В сознании художника нет и не может быть ничего случайного, не связанного теснейшим образом с тем, что он делает в искусстве. Почему же так важен оказался для Осмоловского этот разрушающий сознание клещ, к которому, надо сказать, все остальные участники экстремального путешествия были совершенно равнодушны? Чтобы понять это, мы возьмем книгу Джорджо Агамбена «Открытое. Человек и животное», где есть глава под названием «Клещ»2. Агамбен приводит и комментирует там описание клеща, данное крупнейшим зоологом начала ХХ века Якобом фон Юкскюлем (иногда пишут «Икскюль»). Агамбен называет этот фрагмент вершиной современного антигуманизма. Юкскюль рассказывает, как клещ вылупляется из яйца еще не полностью сформировавшимся, лишенным ног и половых органов. В этом состоянии он уже может подстерегать свою жертву на кончике стебля травы, нападая поначалу на хладнокровных типа ящериц. После нескольких линек клещ приобретает недостающие органы и начинает охоту на теплокровных. С помощью восьми лапок крохотное насекомое забирается на кончики веток кустов и падает оттуда на свою жертву, чтобы насосаться ее крови. Клещ не видит красок дня, не чувствует аромата цветов, не слышит жужжания пчел. Он абсолютно слеп и глух. Карабкаться вверх ему помогает светочувствительность клеток под покровами. Отсутствующее восприятие компенсируется у него тонкой чувствительностью к температуре и сверхспециализированным обонянием. Запах масляной кислоты, вытекающей из кожных желез всех млекопитающих, заставляет клеща кинуться с ветки вниз, и если он попал на что-то теплое, то ему остается только добраться до кожи. Вкуса крови он не чувствует, и эксперименты показывают, что клещ жадно втягивает в себя любую жидкость температурой 37 градусов. После кровавой тризны оплодотворенная самка клеща падает на землю, откладывает яйца и умирает. Из всего бесконечного многообразия природы клеща интересуют только три элемента: запах масляной кислоты, температура 37 градусов и типология кожи. Агамбен пишет: «Клещ вступает с этими тремя элементами в такие непосредственные, интенсивные и страстные отношения, каких, вероятно, невозможно наблюдать ни в одном отношении, связывающем человека с его, казалось бы, гораздо более богатым окружающим миром.

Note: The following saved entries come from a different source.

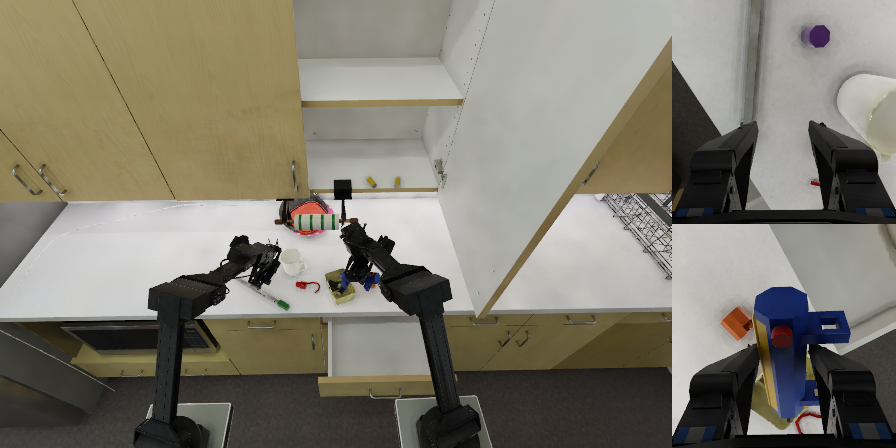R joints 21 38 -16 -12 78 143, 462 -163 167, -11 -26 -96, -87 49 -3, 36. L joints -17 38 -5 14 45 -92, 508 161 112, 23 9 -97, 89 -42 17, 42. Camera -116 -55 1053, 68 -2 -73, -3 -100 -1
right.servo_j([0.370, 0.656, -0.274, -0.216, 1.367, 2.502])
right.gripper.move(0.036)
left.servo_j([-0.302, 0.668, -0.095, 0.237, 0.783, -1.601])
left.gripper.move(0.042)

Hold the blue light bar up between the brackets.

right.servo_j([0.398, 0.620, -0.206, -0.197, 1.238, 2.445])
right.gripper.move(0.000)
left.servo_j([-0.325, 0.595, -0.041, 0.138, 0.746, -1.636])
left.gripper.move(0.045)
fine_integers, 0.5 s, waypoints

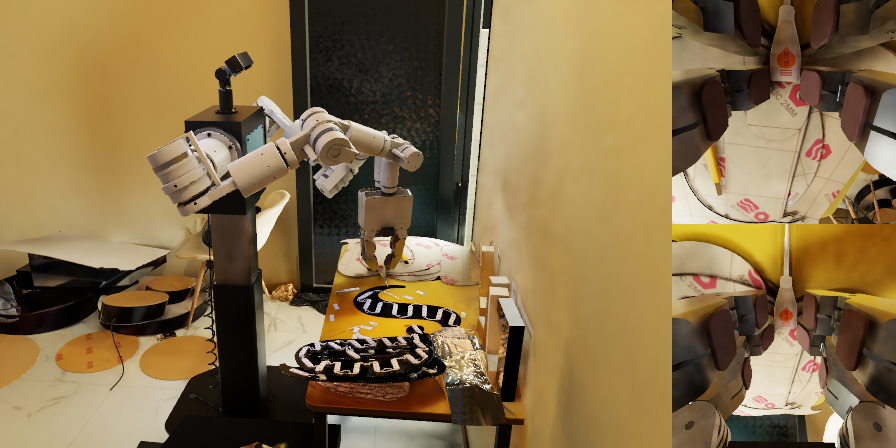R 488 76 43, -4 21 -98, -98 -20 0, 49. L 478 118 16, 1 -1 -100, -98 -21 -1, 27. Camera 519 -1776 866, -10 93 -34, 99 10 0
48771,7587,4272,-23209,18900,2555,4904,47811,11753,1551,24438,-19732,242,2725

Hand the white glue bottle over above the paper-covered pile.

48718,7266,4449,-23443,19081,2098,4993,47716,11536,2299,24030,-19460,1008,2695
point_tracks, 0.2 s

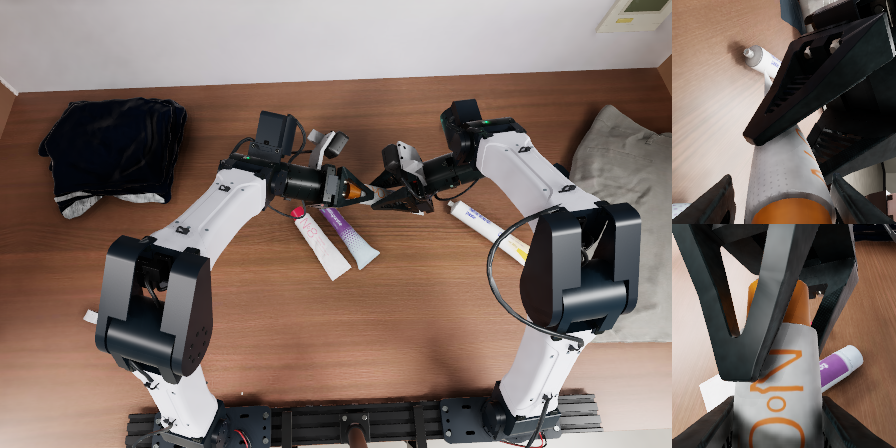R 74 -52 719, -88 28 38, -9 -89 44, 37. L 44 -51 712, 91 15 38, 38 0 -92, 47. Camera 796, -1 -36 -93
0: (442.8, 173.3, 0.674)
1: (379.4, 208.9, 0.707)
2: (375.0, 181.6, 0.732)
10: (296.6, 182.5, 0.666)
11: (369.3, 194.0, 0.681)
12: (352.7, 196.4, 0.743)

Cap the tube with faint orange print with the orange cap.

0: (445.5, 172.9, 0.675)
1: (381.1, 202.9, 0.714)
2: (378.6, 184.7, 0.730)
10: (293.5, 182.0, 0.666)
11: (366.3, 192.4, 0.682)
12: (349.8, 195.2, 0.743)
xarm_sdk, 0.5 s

Клещ и есть эти отношения, он живет только в них и для них3».

Если нам нужна метафора, описывающая центральную тему искусства Осмоловского, то трудно найти что-то лучшее. Впрочем, один образ здесь может конкурировать. Это Терминатор. Фильм Джеймса Кэмерона вышел в 1984 году, когда Осмоловскому было 15 лет, и вскоре добрался до СССР вместе с перестройкой и первыми видеомагнитофонами.

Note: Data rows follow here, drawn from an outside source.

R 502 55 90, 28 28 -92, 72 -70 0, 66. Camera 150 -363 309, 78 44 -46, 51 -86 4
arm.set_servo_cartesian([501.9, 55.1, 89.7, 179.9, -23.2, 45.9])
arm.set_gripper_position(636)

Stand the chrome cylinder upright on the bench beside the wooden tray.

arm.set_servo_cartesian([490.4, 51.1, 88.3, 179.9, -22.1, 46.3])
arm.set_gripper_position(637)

И клещ, и Терминатор представляют ту запрограммированную слепую силу, несущую смертельную угрозу живому, не знающую сомнений, с которой нельзя вступить в диалог, которая, абстрагировавшись от всех отношений к миру, автоматически следует к цели. Логика ее действий железна и беспощадна, она разворачивается без сбоев и отклонений. Подобный образ возникает и в черновиках Эйзенштейна. Вот его запись, относящаяся к 29 мая 1946 года: «Образ самого страшного: последний вагон идущего задом на вас длиннейшего эшелона. Неизбежность и неумолимость». В этой неумолимости обнаруживается ход самой истории, когда события, как сегодня, приобретают фатальный характер, когда все уже предопределено, и ничего нельзя поделать или исправить. Здесь на долю человека остается только понимание происходящего, и тут становится еще яснее, что стоит за фобией клещевого энцефалита. Поражая центральную нервную систему и мозг, он приводит человека к коматозному состоянию, лишая его даже последней возможности — осознавать происходящее4.

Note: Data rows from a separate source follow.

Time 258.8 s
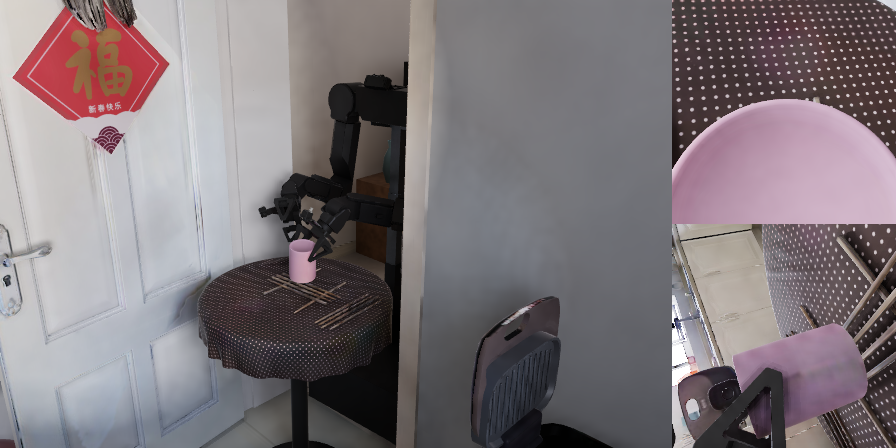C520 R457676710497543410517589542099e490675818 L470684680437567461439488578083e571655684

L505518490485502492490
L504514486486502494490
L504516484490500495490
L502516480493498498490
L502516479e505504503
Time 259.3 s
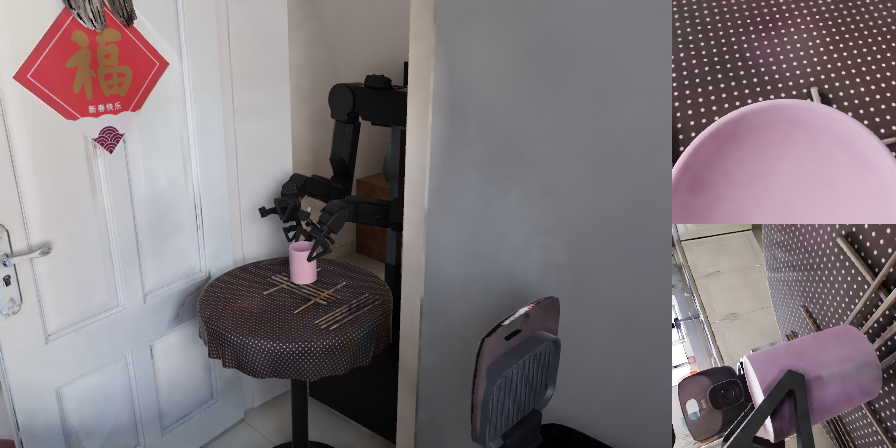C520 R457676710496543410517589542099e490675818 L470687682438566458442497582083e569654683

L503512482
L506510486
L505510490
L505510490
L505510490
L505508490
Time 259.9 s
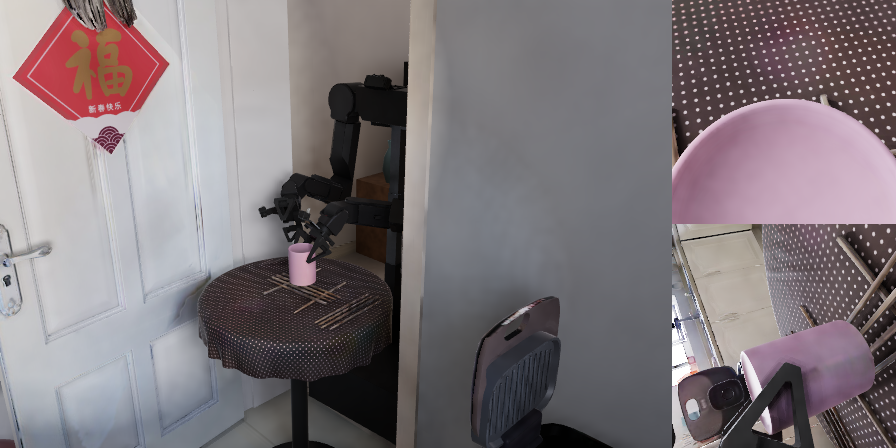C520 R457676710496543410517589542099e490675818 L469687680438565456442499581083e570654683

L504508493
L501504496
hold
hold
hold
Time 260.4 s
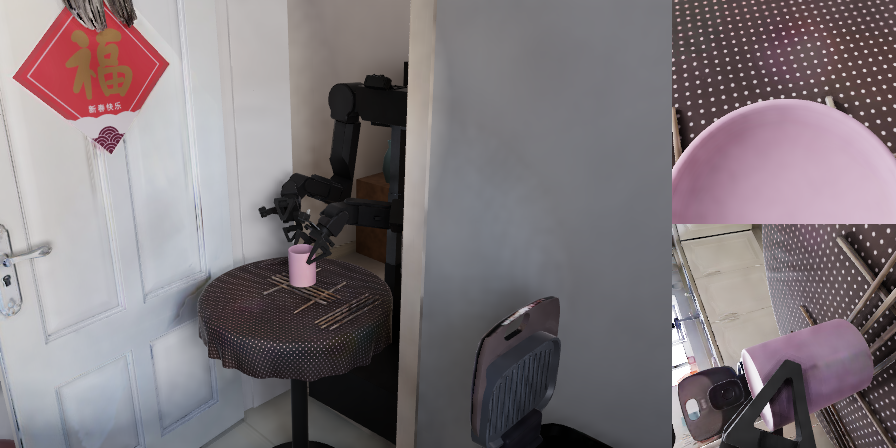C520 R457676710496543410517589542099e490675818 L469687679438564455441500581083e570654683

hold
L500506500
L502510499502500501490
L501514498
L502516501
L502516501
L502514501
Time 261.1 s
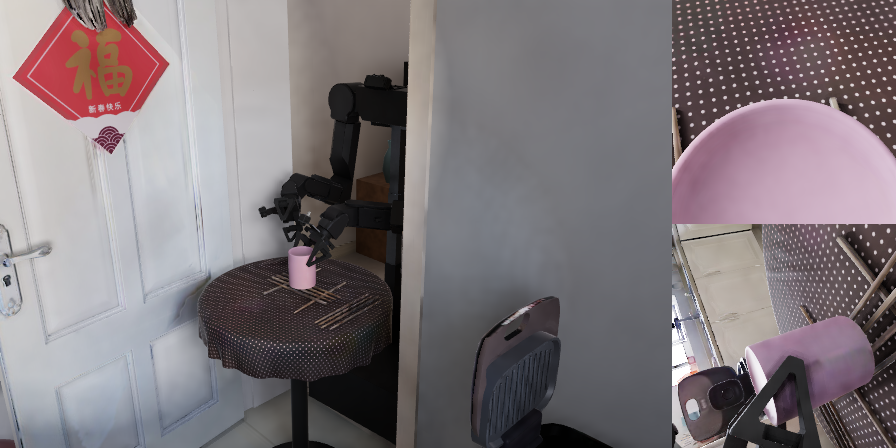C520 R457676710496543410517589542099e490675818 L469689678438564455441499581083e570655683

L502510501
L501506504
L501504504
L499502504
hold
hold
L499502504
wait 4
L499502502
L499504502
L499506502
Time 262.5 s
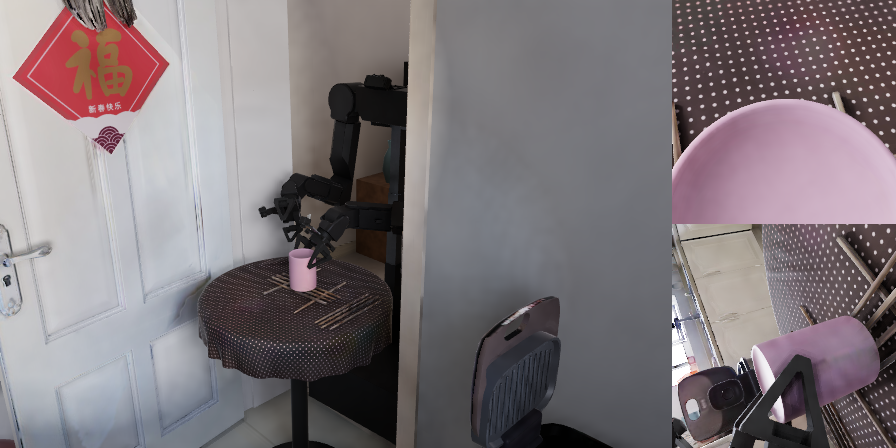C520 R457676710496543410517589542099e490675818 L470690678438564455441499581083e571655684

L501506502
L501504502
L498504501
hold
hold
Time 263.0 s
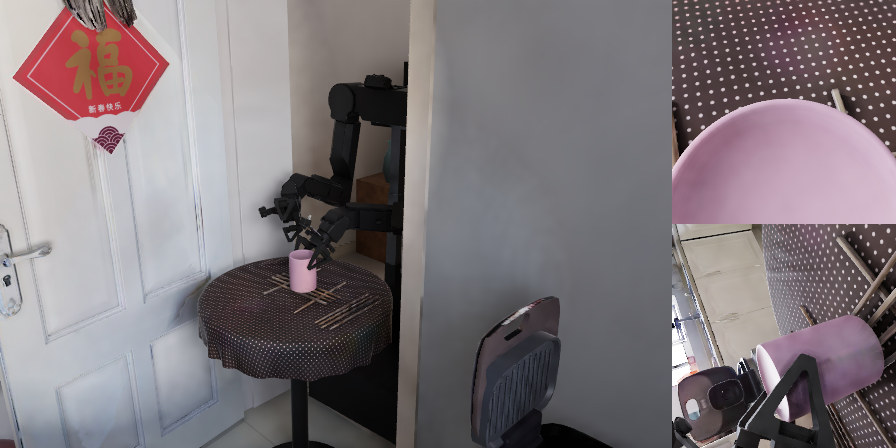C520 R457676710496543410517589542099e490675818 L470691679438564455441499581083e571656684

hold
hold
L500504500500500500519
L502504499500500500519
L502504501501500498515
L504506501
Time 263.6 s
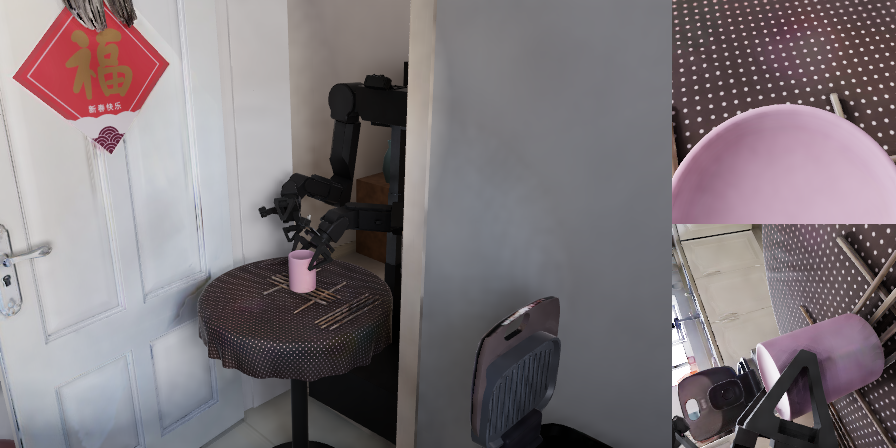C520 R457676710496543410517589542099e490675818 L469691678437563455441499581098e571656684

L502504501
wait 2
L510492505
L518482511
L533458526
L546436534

Терминатору была посвящена одна из самых ранних работ Осмоловского, сделанная для Стамбульской биеннале 1992 года. Это была отлитая из металла скульптура Терминатора, на 20 процентов превосходящая человеческий масштаб, выполненная нанятым белорусским скульптором. Терминатор упирался обрубком шеи в потолок, как бы пробив его, а у его ног валялось несколько оторванных скульптурных голов Джоконды с дюшановскими усиками. (Как и множество других работ той эпохи, она погибла в хаосе 90-х.) Образ обезглавленных революционеров, представленных на выставке в «Триумфе», уже угадывался в этой отчасти скульптуре, отчасти инсталляции двадцатидвухлетней давности. Этот же образ присутствует и в одном из важнейших в теоретическом отношении писем Энгельса Вейдемейеру. (Несколько лет назад мы обсуждали с Толиком этот отрывок, поэтому он хорошо ему известен. Возможно, головы на кольях идут именно отсюда.) «Мне думается, — пишет Энгельс в 1853 году, — что в одно прекрасное утро наша партия вследствие беспомощности и вялости всех остальных партий вынуждена будет стать у власти, чтобы в конце концов проводить все же такие вещи, которые отвечают непосредственно не нашим интересам, а интересам общереволюционным и специфически мелкобуржуазным; в таком случае под давлением пролетарских масс, связанные своими собственными, в известной мере ложно истолкованными и выдвинутыми в порыве партийной борьбы печатными заявлениями и планами, мы будем вынуждены производить коммунистические опыты и делать скачки, о которых мы сами отлично знаем, насколько они несвоевременны. При этом мы потеряем головы — надо надеяться, только в физическом смысле, — наступит реакция и, прежде чем мир будет в состоянии дать историческую оценку подобным событиям, нас станут считать не только чудовищами, на что нам было бы наплевать, но и дураками, что уже гораздо хуже. Трудно представить себе другую перспективу»5.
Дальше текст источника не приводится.